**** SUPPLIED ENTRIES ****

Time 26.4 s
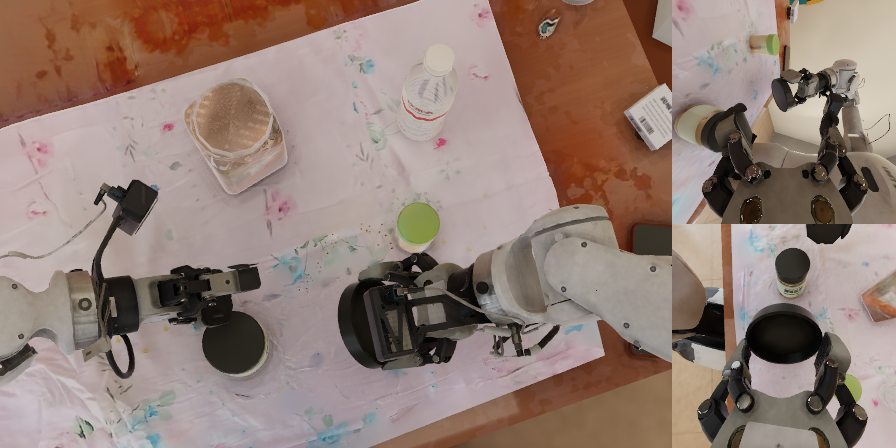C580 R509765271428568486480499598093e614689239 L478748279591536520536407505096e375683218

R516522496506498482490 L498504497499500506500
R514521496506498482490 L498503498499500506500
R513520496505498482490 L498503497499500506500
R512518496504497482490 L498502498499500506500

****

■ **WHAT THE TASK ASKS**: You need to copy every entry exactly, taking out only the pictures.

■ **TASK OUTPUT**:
Time 26.4 s
C580 R509765271428568486480499598093e614689239 L478748279591536520536407505096e375683218

R516522496506498482490 L498504497499500506500
R514521496506498482490 L498503498499500506500
R513520496505498482490 L498503497499500506500
R512518496504497482490 L498502498499500506500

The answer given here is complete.